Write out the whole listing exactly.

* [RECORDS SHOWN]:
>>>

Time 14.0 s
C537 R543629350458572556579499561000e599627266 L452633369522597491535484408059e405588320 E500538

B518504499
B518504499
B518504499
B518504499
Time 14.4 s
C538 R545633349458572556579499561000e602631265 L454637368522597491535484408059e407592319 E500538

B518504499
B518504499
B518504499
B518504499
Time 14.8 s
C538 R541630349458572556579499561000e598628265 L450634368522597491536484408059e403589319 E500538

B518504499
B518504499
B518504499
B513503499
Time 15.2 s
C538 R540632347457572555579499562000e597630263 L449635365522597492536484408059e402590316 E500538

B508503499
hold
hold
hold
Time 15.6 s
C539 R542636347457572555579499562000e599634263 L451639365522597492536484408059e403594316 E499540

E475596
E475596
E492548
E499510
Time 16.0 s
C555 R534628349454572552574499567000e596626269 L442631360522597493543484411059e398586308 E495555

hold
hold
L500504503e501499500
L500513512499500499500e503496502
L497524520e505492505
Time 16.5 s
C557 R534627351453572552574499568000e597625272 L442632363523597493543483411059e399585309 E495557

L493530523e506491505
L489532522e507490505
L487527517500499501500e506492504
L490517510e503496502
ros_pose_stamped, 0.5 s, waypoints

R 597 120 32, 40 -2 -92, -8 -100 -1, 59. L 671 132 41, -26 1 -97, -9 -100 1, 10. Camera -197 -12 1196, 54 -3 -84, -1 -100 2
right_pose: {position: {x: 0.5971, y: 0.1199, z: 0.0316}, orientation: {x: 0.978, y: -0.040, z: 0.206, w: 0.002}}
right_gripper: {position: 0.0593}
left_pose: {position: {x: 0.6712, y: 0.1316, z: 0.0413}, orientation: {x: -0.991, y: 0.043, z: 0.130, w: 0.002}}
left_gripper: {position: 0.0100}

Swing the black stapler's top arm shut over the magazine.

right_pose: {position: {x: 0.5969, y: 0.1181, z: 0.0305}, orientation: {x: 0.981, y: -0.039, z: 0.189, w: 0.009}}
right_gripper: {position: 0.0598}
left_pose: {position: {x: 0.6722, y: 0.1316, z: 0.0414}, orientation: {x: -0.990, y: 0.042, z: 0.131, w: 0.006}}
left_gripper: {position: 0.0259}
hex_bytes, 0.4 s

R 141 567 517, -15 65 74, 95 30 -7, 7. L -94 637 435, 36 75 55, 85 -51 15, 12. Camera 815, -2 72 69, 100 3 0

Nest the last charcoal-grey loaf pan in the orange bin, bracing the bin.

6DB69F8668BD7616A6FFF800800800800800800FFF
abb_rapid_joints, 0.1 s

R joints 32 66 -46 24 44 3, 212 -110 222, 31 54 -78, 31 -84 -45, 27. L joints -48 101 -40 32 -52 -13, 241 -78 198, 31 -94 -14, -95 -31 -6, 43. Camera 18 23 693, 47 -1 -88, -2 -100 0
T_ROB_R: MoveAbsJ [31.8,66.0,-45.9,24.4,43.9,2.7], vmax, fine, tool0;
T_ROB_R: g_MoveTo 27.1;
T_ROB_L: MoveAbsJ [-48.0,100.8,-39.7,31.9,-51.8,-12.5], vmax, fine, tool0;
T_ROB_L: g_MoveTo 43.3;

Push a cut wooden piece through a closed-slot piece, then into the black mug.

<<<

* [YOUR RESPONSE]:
Time 14.0 s
C537 R543629350458572556579499561000e599627266 L452633369522597491535484408059e405588320 E500538

B518504499
B518504499
B518504499
B518504499
Time 14.4 s
C538 R545633349458572556579499561000e602631265 L454637368522597491535484408059e407592319 E500538

B518504499
B518504499
B518504499
B518504499
Time 14.8 s
C538 R541630349458572556579499561000e598628265 L450634368522597491536484408059e403589319 E500538

B518504499
B518504499
B518504499
B513503499
Time 15.2 s
C538 R540632347457572555579499562000e597630263 L449635365522597492536484408059e402590316 E500538

B508503499
hold
hold
hold
Time 15.6 s
C539 R542636347457572555579499562000e599634263 L451639365522597492536484408059e403594316 E499540

E475596
E475596
E492548
E499510
Time 16.0 s
C555 R534628349454572552574499567000e596626269 L442631360522597493543484411059e398586308 E495555

hold
hold
L500504503e501499500
L500513512499500499500e503496502
L497524520e505492505
Time 16.5 s
C557 R534627351453572552574499568000e597625272 L442632363523597493543483411059e399585309 E495557

L493530523e506491505
L489532522e507490505
L487527517500499501500e506492504
L490517510e503496502
ros_pose_stamped, 0.5 s, waypoints

R 597 120 32, 40 -2 -92, -8 -100 -1, 59. L 671 132 41, -26 1 -97, -9 -100 1, 10. Camera -197 -12 1196, 54 -3 -84, -1 -100 2
right_pose: {position: {x: 0.5971, y: 0.1199, z: 0.0316}, orientation: {x: 0.978, y: -0.040, z: 0.206, w: 0.002}}
right_gripper: {position: 0.0593}
left_pose: {position: {x: 0.6712, y: 0.1316, z: 0.0413}, orientation: {x: -0.991, y: 0.043, z: 0.130, w: 0.002}}
left_gripper: {position: 0.0100}

Swing the black stapler's top arm shut over the magazine.

right_pose: {position: {x: 0.5969, y: 0.1181, z: 0.0305}, orientation: {x: 0.981, y: -0.039, z: 0.189, w: 0.009}}
right_gripper: {position: 0.0598}
left_pose: {position: {x: 0.6722, y: 0.1316, z: 0.0414}, orientation: {x: -0.990, y: 0.042, z: 0.131, w: 0.006}}
left_gripper: {position: 0.0259}
hex_bytes, 0.4 s

R 141 567 517, -15 65 74, 95 30 -7, 7. L -94 637 435, 36 75 55, 85 -51 15, 12. Camera 815, -2 72 69, 100 3 0

Nest the last charcoal-grey loaf pan in the orange bin, bracing the bin.

6DB69F8668BD7616A6FFF800800800800800800FFF
abb_rapid_joints, 0.1 s

R joints 32 66 -46 24 44 3, 212 -110 222, 31 54 -78, 31 -84 -45, 27. L joints -48 101 -40 32 -52 -13, 241 -78 198, 31 -94 -14, -95 -31 -6, 43. Camera 18 23 693, 47 -1 -88, -2 -100 0
T_ROB_R: MoveAbsJ [31.8,66.0,-45.9,24.4,43.9,2.7], vmax, fine, tool0;
T_ROB_R: g_MoveTo 27.1;
T_ROB_L: MoveAbsJ [-48.0,100.8,-39.7,31.9,-51.8,-12.5], vmax, fine, tool0;
T_ROB_L: g_MoveTo 43.3;

Push a cut wooden piece through a closed-slot piece, then into the black mug.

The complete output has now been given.